En pratique, la pression de l'entreprise peut être forte en faveur d'une totale remise à plat des IRP, comme chez Axa. "La direction avait une de ces bananes après les ordonnances ! On a eu droit à l'exposé d'un avocat patronal nous vantant la liberté permise par les ordonnances, puis à un mois et demi de concertation avec la même idée de souplesse et d'agilité. Et quand on a entamé la négociation, la direction d'Axa, une entreprise qui compte quand même 12 000 salariés et qui avait jusqu'à présent 1 CCE, 9 CE et 25 CHSCT nous a proposé un seul CSE sur tout le territoire. On a calculé : ça faisait 90% de moyens en moins. Mais la direction entendait nous flatter en nous disant que les élus CSE seraient, en quelque sorte, les rois du pétrole car nous serions au contact régulier de la haute direction", raconte non sans malice Bernard Bosc, responsable syndical CFDT d'Axa (voir aussi son interview vidéo ci-dessus).

Une intersyndicale s'est constituée pour engager un rapport de forces avec l'employeur. Les syndicats ont alerté la presse spécialisée dans le monde de la banque et de l'assurance, et la CFDT a même fait intervenir publiquement Laurent Berger, son secrétaire général, pour faire pencher la balance sur le thème : "Même une entreprise réputée socialement comme Axa ne veut pas négocier réellement..." Une attaque sur l'image qui a porté ses fruits. "Ils ont eu peur quand ils ont quand même besoin de nous pour signer des accords", résume Bernard Bosc. La négociation a permis de faire descendre la baisse des moyens avant/après à 50%, au lieu de 90%, avec 4 CSE, 1 CSE central et 120 représentants de proximité répartis dans 12 bassins (*). L'accord a acté certaines avancées : "Par exemple, nous avons spécifié que les réunions des RP dans chaque bassin suivraient un ordre du jour établi après un échange avec un RP désigné comme représentant de l'instance territoriale, afin que l'employeur n'ait pas seul la main sur les sujets à aborder".
Mais les syndicats n'ont pu revenir sur certains points. Ainsi, sous les 100 salariés, les RP devront examiner avec la direction locale "les aspects liés à la santé, la sécurité et les conditions de travail des projets d'évolution, d'implantation et/ou de logistique des sites du périmètre territorial de l'instance", selon le texte de l'accord (**). "Dans ces sites, pour ce type de projet, nous ne pourrons plus être consultés ni lancer d'expertise. Ce n'est pas un point satisfaisant. Mais la direction voulait remonter ça jusqu'à 300 salariés. Nous avons refusé", explique le délégué CFDT qui explique qu'une entreprise de la taille d'Axa gère tous les jours déménagements et réorganisations du travail. Et ce dernier de mettre en garde les élus sur un point peu abordé : "Comment gérer les activités sociales et culturelles avec 50% de moyens humains en moins ? Nous serons vigilants pour garder notre autonomie de gestion, mais on voit bien que cela intéressait l'entreprise de récupérer ça..."
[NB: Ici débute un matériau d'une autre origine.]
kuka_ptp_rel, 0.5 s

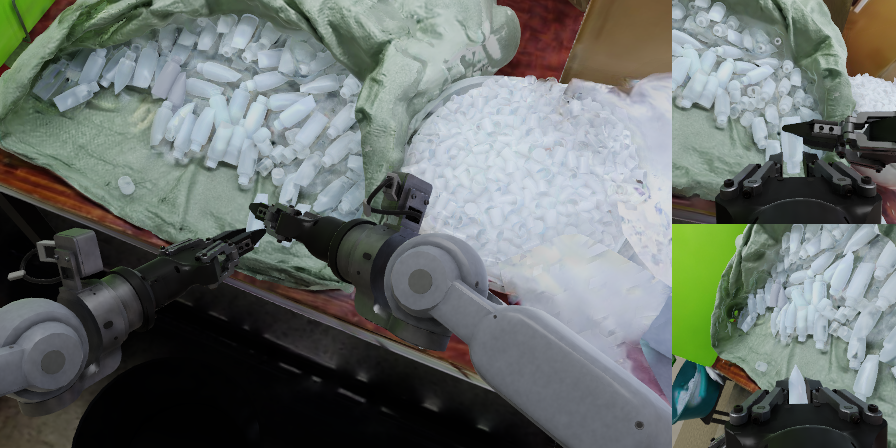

(*) Lire ici L'accord d'Axa traitant du CSE (14/6/2018)
(**) Sauf lorsqu'un projet important d'aménagement des espaces de travail est soumis à la consultation d'un CSE d'établissement : dans ce cas, les RP sont réunis pour instruire le projet et formuler des recommandations, à partir desquelles le CSE rendra son avis. Mais "les autres projets concernant les espaces de travail font l'objet d'une instruction des RP territorialement compétents et d'une simple information du CSE ou du CSE central".